Se for considerada uma ameaça à sociedade, ficará confinada por tempo indeterminado — ou até que suas condições mentais mudem e deixe de ser considerada um “predador sexual”. Nesse caso, sua “pena” poderá progredir para uma “Alternativa Menos Restritiva” (LRA – Less Restrictive Alternative).

Ao progredir para uma LRA, terá de cumprir condições, sob pena de regredir ao sistema anterior. Entre outras coisas, uma instituição deve se comprometer a lhe oferecer tratamento mental e o réu deve cumprir à risca as prescrições e determinações do psiquiatra ou psicólogo, bem como as exigências da instituição onde vai residir, com relativa segurança, além das exigências do Departamento de Correções.

O Departamento de Correções de Virgínia tem procedimentos semelhantes. Esse também é o caso da Flórida, Maryland, Distrito de Colúmbia (Washington D.C.) e Califórnia. Outros estados têm legislações similares, com nomes diferentes, que visam o “predador sexualmente violento” ou o “predador sexualmente perigoso”.

Alvin Quarles, que está enfrentando esse processo em San Diego, Califórnia, pode ser enquadrar nessas definições e mais uma: “predador sexual pornográfico”. De acordo com os autos, ele exigia que maridos ou namorados assistissem o estupro das mulheres que violentava sob a ponta de uma faca.
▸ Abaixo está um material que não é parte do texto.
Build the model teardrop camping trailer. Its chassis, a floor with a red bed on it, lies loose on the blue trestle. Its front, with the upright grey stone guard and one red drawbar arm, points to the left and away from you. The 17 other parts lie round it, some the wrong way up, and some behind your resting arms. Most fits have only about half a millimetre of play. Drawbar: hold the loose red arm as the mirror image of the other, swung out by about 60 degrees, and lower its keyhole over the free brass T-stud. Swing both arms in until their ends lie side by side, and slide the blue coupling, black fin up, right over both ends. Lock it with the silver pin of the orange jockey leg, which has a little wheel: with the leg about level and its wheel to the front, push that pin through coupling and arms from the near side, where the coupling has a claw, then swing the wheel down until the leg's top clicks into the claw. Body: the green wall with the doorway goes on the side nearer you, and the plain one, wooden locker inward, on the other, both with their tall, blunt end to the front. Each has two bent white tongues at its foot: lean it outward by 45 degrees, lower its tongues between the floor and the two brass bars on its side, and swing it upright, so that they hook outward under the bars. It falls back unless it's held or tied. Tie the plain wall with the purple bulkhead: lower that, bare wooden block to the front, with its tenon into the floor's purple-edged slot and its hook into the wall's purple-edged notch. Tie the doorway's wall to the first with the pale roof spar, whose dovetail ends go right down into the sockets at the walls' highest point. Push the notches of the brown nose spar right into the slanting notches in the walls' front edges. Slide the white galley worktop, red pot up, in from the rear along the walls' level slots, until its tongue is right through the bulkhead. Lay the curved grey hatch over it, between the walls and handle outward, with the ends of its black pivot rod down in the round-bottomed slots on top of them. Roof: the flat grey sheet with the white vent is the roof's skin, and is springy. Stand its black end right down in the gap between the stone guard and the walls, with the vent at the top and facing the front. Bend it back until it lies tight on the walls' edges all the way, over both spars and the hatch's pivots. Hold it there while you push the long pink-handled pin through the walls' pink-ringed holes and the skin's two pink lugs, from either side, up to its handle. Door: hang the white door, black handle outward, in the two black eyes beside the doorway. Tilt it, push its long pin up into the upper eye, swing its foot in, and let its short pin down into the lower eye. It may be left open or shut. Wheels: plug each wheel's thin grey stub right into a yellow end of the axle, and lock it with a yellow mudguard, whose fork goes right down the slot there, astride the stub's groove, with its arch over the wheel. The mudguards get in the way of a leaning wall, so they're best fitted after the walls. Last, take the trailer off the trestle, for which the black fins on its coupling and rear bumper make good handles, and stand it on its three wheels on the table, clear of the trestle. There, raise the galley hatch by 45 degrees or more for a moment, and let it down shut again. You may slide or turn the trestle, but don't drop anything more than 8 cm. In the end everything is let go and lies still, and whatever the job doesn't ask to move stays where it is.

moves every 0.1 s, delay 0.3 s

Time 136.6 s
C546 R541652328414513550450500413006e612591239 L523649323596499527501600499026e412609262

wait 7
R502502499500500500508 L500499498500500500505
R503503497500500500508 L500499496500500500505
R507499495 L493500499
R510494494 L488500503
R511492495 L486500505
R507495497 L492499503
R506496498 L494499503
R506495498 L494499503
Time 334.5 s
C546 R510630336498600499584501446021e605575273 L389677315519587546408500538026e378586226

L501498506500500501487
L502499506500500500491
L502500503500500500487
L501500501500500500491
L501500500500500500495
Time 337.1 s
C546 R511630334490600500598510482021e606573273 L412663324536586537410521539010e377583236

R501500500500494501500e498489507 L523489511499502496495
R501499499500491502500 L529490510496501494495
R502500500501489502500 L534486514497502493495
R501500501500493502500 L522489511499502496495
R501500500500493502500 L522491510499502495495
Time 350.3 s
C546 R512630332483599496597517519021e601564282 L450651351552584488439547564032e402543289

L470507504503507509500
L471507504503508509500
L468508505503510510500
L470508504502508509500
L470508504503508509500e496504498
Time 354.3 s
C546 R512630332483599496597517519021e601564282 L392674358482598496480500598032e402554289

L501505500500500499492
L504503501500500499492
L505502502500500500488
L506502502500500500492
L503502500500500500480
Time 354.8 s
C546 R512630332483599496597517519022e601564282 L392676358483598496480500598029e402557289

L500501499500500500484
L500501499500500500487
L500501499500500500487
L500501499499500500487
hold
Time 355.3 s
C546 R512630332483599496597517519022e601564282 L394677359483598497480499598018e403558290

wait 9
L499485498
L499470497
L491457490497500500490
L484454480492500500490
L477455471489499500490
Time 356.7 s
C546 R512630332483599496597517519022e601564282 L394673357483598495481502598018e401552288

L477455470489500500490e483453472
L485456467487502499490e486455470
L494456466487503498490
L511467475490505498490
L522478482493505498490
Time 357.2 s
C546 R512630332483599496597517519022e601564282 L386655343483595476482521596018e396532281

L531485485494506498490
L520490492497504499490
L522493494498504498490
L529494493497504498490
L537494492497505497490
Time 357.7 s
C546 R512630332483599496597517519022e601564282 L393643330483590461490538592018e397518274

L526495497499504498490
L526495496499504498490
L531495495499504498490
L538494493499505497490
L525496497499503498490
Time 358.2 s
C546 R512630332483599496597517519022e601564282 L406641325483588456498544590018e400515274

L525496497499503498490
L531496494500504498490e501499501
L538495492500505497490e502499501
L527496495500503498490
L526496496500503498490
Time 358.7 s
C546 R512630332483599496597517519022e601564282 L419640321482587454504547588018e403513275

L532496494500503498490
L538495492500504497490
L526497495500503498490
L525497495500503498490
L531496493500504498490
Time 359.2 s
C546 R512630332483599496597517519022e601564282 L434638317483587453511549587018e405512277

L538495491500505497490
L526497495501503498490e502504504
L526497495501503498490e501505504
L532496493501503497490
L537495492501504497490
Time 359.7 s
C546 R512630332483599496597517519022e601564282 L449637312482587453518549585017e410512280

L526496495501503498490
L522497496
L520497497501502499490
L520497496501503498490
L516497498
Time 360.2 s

Ou, alternativamente, obrigava os homens a fazer sexo com as mulheres, para ele ficar olhando.

“Quarles é um predador sexual sob a influência de filmes pornográficos, conforme me informaram”, disse o juiz. 

 é correspondente da revista Consultor Jurídico nos Estados Unidos.

Revista Consultor Jurídico, 28 de dezembro de 2013, 10h27

Comentários de leitores

1 comentário

Muito boa!

Rafael F (Advogado Autônomo)

É, lá a repressão aos crimes funciona.
É a consciência de que o estuprador é um doente mental (deficiência baseada em diversos estudos científicos).
Tanto é assim que a reincidência dos estupradores, no mesmo crime, é imensa.
Realmente só (deveria) sai(r) da cadeia quem tem condições para voltar ao convívio social.
O autor do texto parece revoltado com a lei americana, mas tem que lembrar que temos um exemplo brasileiro, o champinha.
Pena que apenas ele teve uma atenção especial,afinal todos os dias estupradores são presos e pouco tempo depois (sem qualquer análise clínica) são soltos, pondo em risco a sociedade.
É preciso cuidadosa análise e acompanhamento médico dos criminosos sexuais.
Importante mencionar que pessoas que cometem outras espécies de crimes violentos também precisam de acompanhamento médico e, eventualmente, encarceramento com base na sua falta de capacidade de reinserção social.
Sem dúvida, a falta de uma análise psiquiátrica no momento da prisão (possibilitando um trabalho individualizado) e antes da libertação dos presos violentos contribui com a reincidência no Brasil (e no mundo).